Princetown Wetlands and Estuary Preservation Inc and Kangaroobie combined to take the case to the Victorian Civil and Administrative Tribunal (VCAT) after Corangamite Shire approved the $9-million project in December last year.
The VCAT hearing resulted in what the wetlands group is calling “significant changes” to planning conditions, while the site’s developer said he was grateful for the “good faith negotiations” that led to the amended planning permit.
Princetown Wetlands and Estuary Preservation Inc secretary Mara Pacers said the conditions would ensure more detailed assessments of the site would be made, as well as continued public access to the recreation reserve and jetty.
“The conditions on the permit now ensure that many of the threats and impacts identified in the over 150 submissions to the planning department must be addressed prior to the development starting,” she said.
Ms Pacers said the wetland group, which united to fund the legal challenge, remained frustrated that the permit was unable to be challenged further due to planning policy they say is designed to favour “chasing the tourism dollar”.
“As a result, we are left with a permit to build a development on a site that has always been deemed inappropriate for development, that results in the risks of building on the flood plain and threatens the water table used for town water for Princetown, and the loss of the environmental values of the wetland and estuary,” she said.
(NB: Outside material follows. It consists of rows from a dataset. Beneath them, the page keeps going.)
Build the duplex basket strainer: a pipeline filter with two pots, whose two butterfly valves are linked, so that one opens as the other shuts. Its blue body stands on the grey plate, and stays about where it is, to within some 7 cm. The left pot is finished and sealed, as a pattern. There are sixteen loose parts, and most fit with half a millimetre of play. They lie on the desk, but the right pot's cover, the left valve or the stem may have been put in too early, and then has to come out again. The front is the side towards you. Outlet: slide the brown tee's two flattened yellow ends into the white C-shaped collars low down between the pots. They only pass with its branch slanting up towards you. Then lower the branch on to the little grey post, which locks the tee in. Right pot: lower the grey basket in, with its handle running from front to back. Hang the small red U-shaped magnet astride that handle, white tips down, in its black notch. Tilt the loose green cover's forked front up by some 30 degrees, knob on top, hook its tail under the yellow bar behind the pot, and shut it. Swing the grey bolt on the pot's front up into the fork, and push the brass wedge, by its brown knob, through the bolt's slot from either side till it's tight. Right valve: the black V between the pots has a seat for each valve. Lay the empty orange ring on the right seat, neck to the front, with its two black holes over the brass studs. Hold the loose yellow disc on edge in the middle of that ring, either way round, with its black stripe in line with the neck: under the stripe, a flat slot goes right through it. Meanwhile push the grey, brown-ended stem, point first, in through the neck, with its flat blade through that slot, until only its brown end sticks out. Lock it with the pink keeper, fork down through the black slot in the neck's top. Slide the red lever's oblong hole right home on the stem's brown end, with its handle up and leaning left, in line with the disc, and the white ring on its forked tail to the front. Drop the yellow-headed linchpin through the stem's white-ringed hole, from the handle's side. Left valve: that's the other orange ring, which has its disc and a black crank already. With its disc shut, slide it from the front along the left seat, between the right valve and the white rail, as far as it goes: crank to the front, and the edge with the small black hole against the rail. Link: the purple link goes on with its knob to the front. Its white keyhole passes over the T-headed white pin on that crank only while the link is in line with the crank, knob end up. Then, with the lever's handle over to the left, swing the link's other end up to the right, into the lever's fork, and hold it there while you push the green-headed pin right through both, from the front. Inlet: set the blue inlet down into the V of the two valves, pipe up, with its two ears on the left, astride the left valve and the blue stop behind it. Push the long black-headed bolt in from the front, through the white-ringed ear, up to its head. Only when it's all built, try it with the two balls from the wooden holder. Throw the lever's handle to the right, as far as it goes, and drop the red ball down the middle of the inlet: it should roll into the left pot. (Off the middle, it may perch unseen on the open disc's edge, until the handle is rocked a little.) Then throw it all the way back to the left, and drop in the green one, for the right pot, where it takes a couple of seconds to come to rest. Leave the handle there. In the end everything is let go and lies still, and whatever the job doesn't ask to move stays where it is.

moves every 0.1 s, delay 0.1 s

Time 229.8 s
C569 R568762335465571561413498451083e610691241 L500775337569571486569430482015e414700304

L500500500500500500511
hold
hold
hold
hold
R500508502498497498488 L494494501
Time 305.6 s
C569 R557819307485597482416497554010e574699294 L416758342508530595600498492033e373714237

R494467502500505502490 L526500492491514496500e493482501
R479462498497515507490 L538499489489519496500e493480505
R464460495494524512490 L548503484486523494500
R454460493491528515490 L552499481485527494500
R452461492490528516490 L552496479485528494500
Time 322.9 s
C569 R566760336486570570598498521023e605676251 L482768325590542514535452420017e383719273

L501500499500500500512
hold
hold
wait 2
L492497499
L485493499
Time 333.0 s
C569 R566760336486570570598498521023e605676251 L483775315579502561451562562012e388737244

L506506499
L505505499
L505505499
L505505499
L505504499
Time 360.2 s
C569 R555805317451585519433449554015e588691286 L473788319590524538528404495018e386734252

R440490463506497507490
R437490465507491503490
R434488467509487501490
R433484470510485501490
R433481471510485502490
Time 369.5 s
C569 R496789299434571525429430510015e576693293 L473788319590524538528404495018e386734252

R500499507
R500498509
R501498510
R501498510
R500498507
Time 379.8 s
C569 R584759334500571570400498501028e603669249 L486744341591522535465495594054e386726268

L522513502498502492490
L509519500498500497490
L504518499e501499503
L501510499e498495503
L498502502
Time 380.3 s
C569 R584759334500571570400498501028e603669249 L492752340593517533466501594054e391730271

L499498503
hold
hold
Montarosa director Gavin Ronan said the development, which includes a 20-room lodge, 20 cabins, restaurant, car parking, boat shed, and viewing structure, would encourage further tourism growth in the area.
“As the first private project inspired by the Shipwreck Coast Masterplan, this outcome adds weight to further public and private investment in the region,” he said.
“We are now working through permit conditions that need to be met before construction begins, and we look forward to making further announcements in due course.”
Mr Ronan said the amended planning permit helped provide more detail.
“These amendments have improved visual amenity and more explicitly detailed the environmental checks and balances for the development – which align with our existing objectives – whilst maintaining the uses proposed,” he said.